Unfortunately, not unlike my undergraduate experience, my graduate degree did not immediately translate into meaningful employment. I spent three years as a scientific salesperson in Arizona and New Mexico. Looking back, it was actually a good thing, because I made real money that allowed me to pay off all my student debt, it enabled me to work independently (and actually work), and it provided me with increased confidence in selling people on an idea.
Despite the good money and independence, I was miserable. A salesperson was just not a career path I had envisioned. As luck would have it, a former graduate school colleague and current housemate got wind of a job with The Nature Conservancy in Tucson. Though I was rejected for the first position for which I applied, I was hired a few months later as Public Lands Protection Planner. The position was designed to work with the Forest Service and the Bureau of Land Management to protect areas of high biodiversity through administrative special management designation.
The job was ideal. Not only did I get to work with one of the premier conservation nonprofits, but my job was also a mix of field biology and advocacy. This was 1985, and when I was hired, there were three employees in the state office in Tucson (behind the old Bookmans on Tucson and Broadway), and four-plus employees on the nature preserves.
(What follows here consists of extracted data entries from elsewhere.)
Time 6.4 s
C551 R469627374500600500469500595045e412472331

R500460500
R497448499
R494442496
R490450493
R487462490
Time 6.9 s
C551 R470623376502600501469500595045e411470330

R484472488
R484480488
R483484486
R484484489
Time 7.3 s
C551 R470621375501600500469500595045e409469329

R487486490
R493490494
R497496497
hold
Over the next twenty years, the organization in Arizona and internationally grew phenomenally, and I was there for the ride.
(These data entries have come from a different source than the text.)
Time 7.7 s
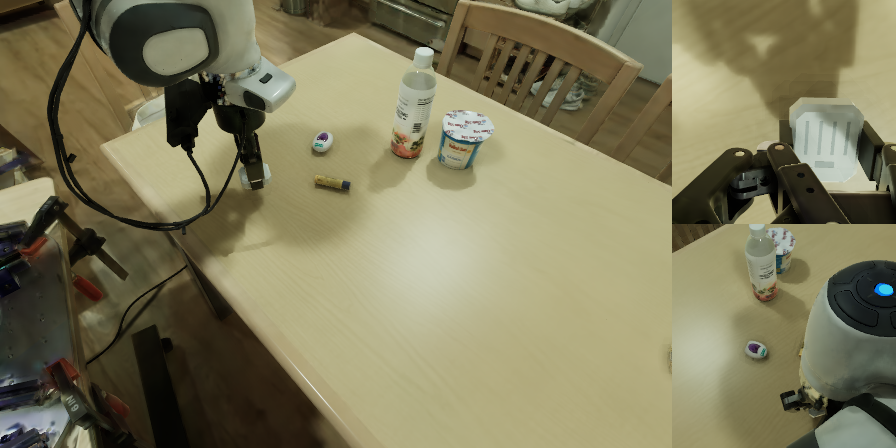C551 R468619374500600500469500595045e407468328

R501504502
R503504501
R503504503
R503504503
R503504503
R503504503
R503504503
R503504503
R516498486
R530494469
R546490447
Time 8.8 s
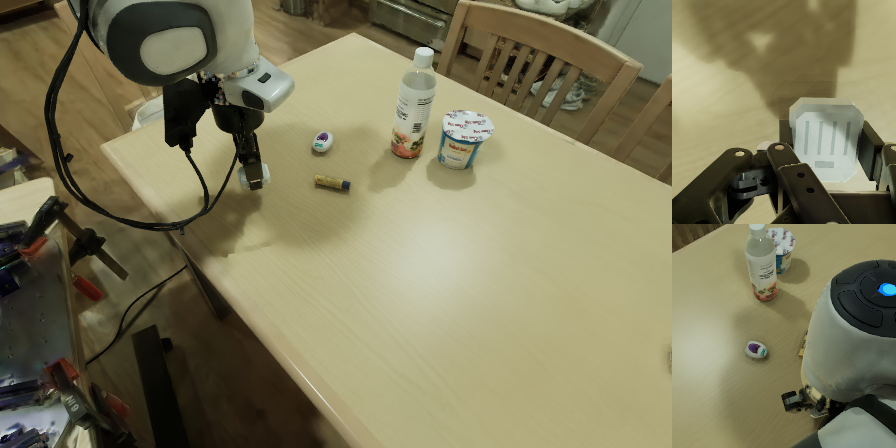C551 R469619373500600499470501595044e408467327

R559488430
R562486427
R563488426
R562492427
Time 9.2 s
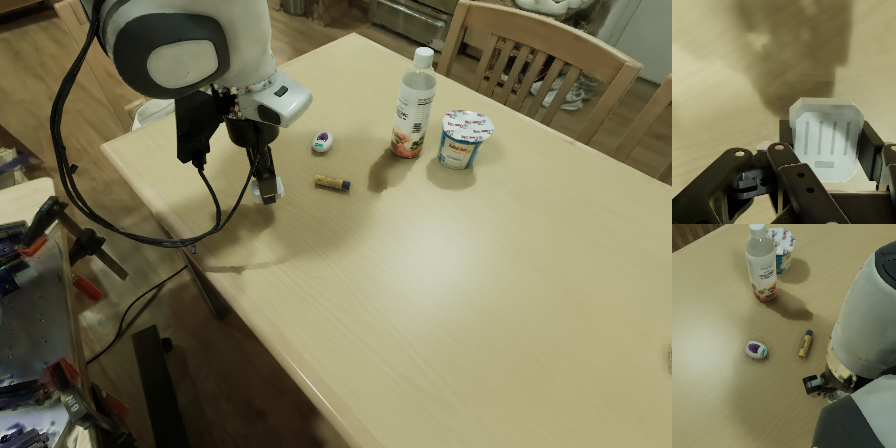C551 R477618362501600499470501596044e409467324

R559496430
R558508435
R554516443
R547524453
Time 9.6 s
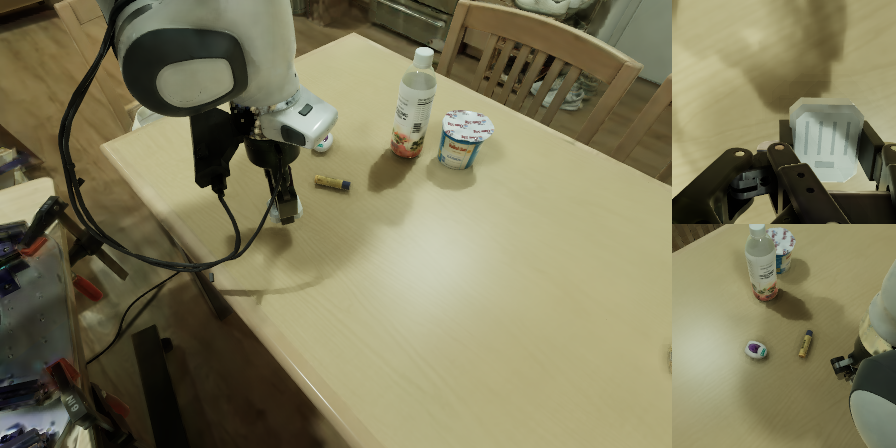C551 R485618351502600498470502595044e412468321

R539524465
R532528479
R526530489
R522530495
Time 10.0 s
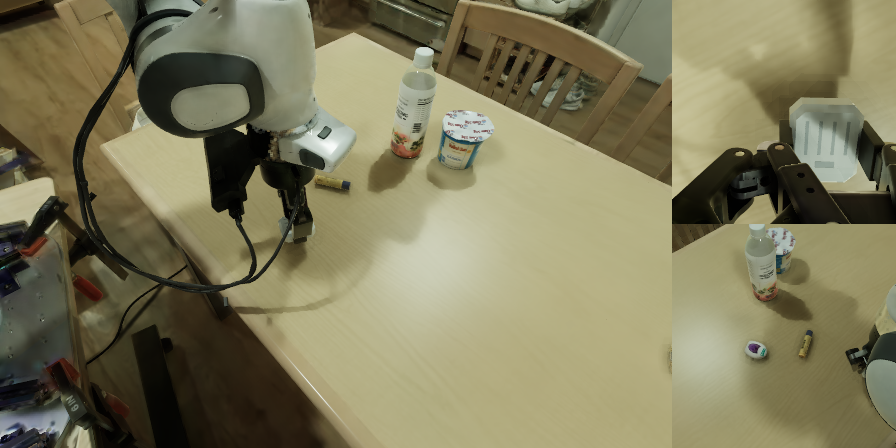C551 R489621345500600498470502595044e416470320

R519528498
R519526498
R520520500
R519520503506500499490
I soon had a number of career opportunities that pushed me further into an advocacy role as Director of Land and Water Protection, which included Government Relations, and put me front and center negotiating real estate transactions on behalf of biodiversity. With the reputation of The Nature Conservancy and a dedicated and skilled staff, I was part of a number of successful projects that helped protect thousands of acres of land in Arizona and raise millions of dollars in public funding. The tangible and direct sense of accomplishment that comes from buying land for preservation purposes or securing a legislative or administrative designation in support of preservation simply cannot be beat.
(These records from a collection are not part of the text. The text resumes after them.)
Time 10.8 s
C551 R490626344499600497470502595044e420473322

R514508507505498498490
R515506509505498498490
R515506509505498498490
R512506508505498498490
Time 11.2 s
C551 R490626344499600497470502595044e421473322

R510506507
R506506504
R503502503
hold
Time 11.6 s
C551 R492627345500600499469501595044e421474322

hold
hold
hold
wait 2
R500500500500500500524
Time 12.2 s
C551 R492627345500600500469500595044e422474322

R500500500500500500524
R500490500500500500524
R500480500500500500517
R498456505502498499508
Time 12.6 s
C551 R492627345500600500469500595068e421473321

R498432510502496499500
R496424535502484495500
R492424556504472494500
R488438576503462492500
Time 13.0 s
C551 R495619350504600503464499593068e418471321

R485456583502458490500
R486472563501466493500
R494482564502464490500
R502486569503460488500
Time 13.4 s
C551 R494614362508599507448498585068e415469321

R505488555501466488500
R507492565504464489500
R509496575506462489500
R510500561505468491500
I met Bill Doelle in the mid-1990s, when he came to our office to talk about what the Center for Desert Archaeology (now Archaeology Southwest) was learning about archaeology along the San Pedro River. At the time, The Nature Conservancy had launched a major conservation initiative focused on the San Pedro watershed, and we were pleasantly surprised to learn that the archaeology there was of equal significance to the ecology. Little did I know that more than a decade later, I would be working for Bill.
Fast forward to 2008, six years after leaving The Nature Conservancy. Out of the blue, I received an email from Linda Pierce asking if I knew anyone who might be interested in a Field Representative position at Archaeology Southwest. I immediately realized that this would be doing some of the fun stuff I had done at The Nature Conservancy, but focused on archaeology. Wow! I knew someone: ME!
So here I sit, seven years later, working to protect archaeological features and landscapes. All the while developing greater familiarity with the breadth of our shared past. I take pride in assisting with the protection of several important parcels with significant archaeology, helping to raise the profile of an important cultural landscape along the lower Gila River, and promoting planning activities that will provide more complete consideration of archaeological resources at earlier stages in the planning process.
Andy speaks for us all with that quote from Walt Whitman. This concludes our series for International Archaeology Day. Thank you for reading!